According to eyewitnesses, at the beginning of the 19th century, approximately 10 Jewish families lived in Iltsi.

According to the 1989 census, the population of Iltsi was 1,484 people, of whom 685 were men and 799 were women. According to the 2001 census, 1,649 people lived in the village.

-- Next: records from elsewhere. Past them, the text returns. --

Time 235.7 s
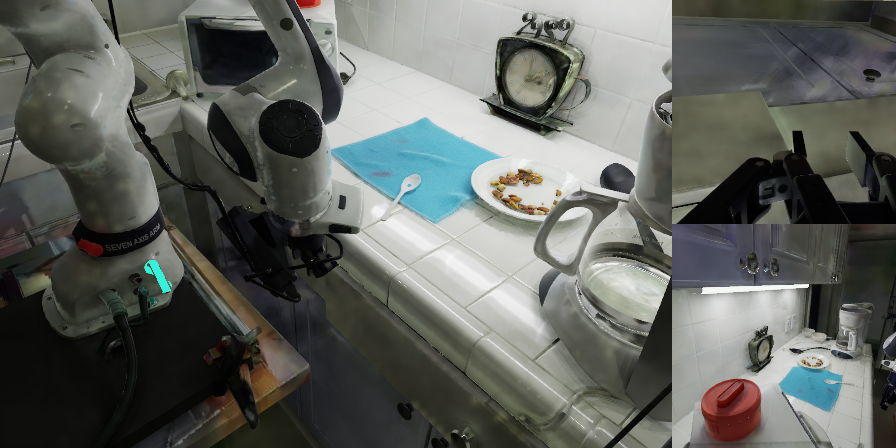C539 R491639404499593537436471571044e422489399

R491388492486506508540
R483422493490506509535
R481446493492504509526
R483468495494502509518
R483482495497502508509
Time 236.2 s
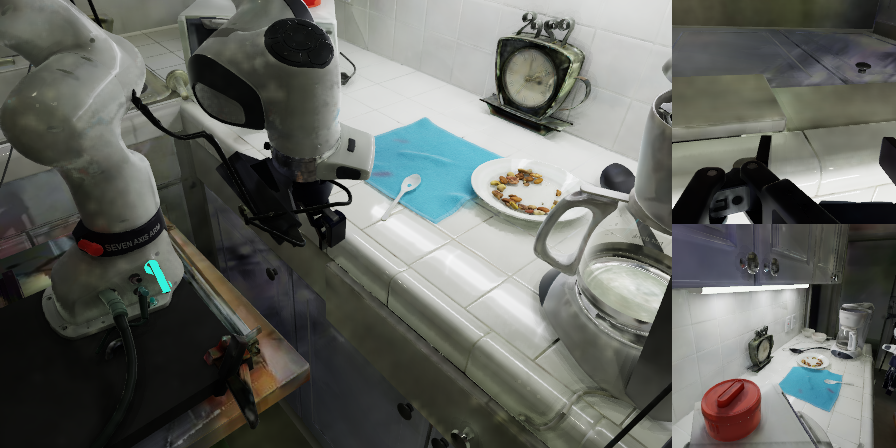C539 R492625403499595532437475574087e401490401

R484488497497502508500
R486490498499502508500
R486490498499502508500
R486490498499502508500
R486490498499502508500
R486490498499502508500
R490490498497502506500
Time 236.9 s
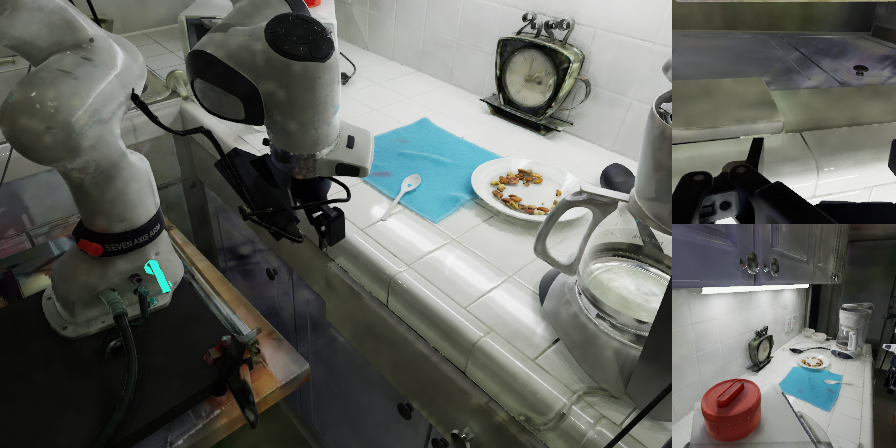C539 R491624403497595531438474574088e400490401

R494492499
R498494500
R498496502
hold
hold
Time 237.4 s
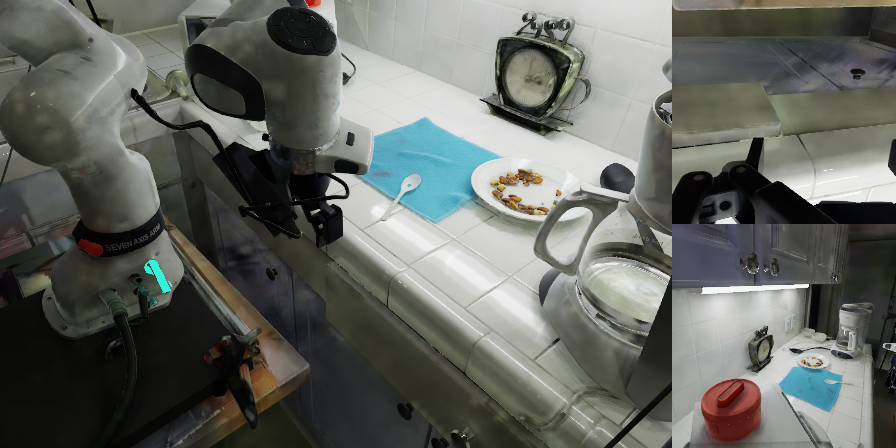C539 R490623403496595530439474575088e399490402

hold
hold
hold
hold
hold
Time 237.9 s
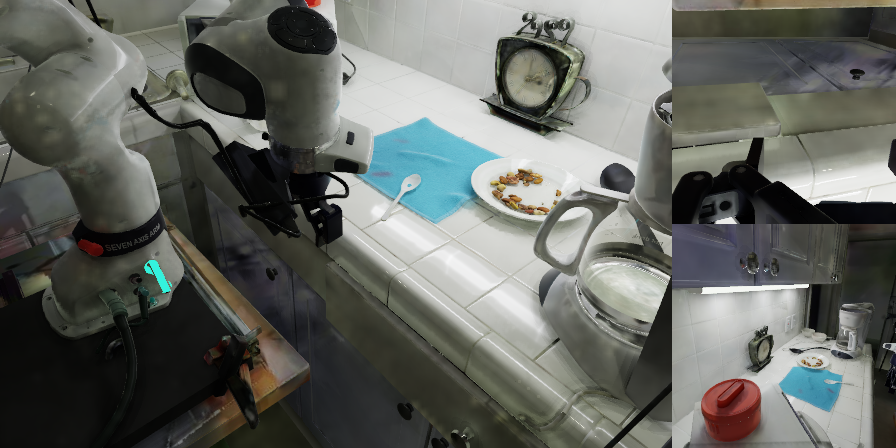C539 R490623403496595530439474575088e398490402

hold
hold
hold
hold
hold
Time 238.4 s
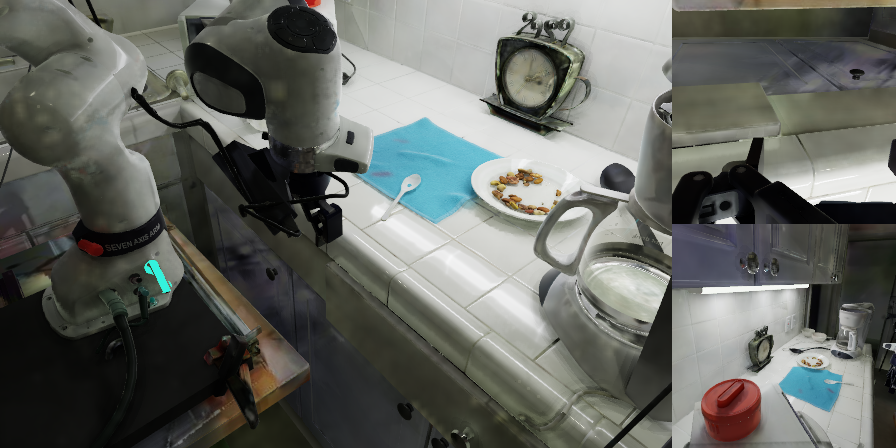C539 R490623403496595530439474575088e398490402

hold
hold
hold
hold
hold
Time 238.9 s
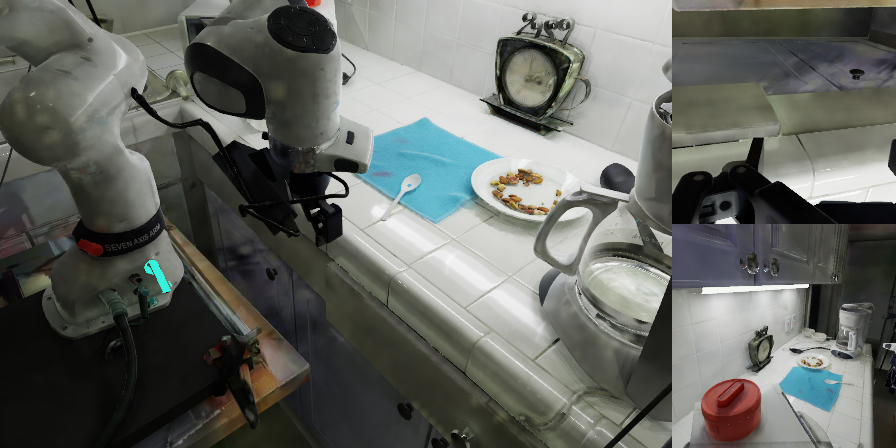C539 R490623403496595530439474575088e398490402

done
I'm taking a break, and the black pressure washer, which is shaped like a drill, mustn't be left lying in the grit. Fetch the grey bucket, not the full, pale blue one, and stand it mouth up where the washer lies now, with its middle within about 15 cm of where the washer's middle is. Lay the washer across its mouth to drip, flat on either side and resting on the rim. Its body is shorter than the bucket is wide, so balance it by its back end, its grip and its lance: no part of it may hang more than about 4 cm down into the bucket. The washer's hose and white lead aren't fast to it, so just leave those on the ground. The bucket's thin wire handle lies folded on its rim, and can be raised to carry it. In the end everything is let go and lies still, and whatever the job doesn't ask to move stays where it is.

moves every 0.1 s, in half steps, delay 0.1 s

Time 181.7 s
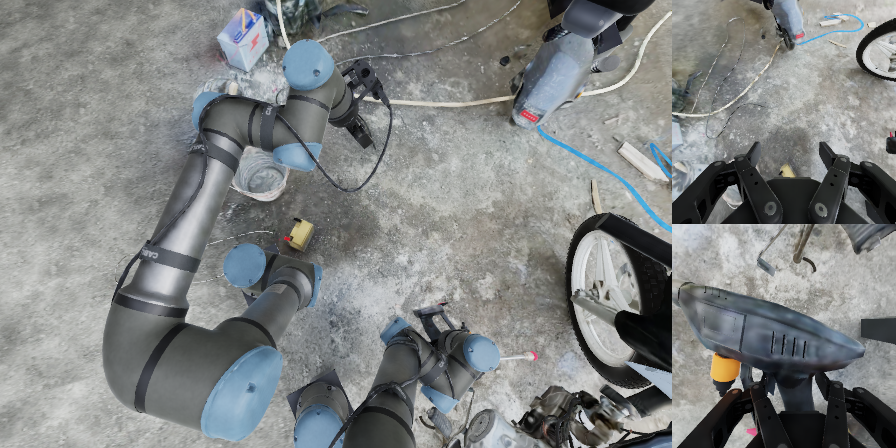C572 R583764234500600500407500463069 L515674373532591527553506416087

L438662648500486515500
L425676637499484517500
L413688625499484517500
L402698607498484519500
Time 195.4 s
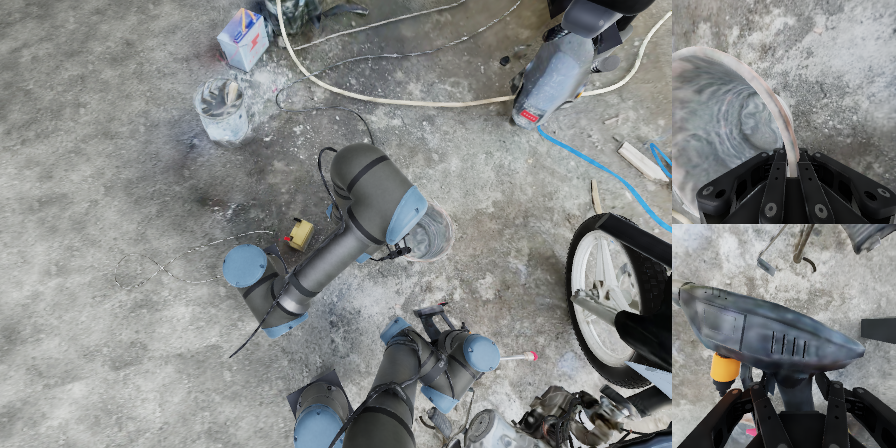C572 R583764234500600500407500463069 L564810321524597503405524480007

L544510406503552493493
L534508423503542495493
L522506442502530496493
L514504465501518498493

Native language as of the Ukrainian Census of 2001:

| Language | Percentage |
|---|---|
| Ukrainian | 99.58% |
| Russian | 0.42% |

== Museums ==
- There is a modern visitor center in the village. The exposition in the museum reflects the richness of the nature of the Carpathians, its flora and fauna, phenomena and facts.
- The museum, which was founded in the village of Halynka Verkhovynka in her own estate. The museum collects embroidered clothes and household items from all over the Hutsulshchyna. You can also buy local souvenirs at the manor: poetry collections of poets, dried apples, traditional hoops, fragrant honey, and more.
- Museum of mushrooms, where you are invited to learn about the peculiarities of mushrooms and prepare mushroom soup.

== Notable residents ==
- Dmytro Bilinchuk (1919–1953) was a military figure, commander of the Bohdan Khmelnytskyi UIA hundred in the "Victory" kuren, referent of the Security Council of the Kosiv supra-district command of the Ukrainian People's Republic of Ukraine, a knight of the Bronze Cross of the UPA for combat merit.
- Mykhailo Bilinchuk is a political prisoner, a participant in the Norilsk uprising.
- Halynka Verkhovynka (real name is Halyna Yatsentiuk, 1962) is a Ukrainian poet, collector of folk folklore and Carpathian antiquities
- Mykola Tkachuk (1990–2015) was a soldier of the Armed Forces of Ukraine, who died during the Russo-Ukrainian War. On 30 September 2016, a commemorative plaque to graduate Mykola Tkachuk was unveiled at the Iltsi Secondary School.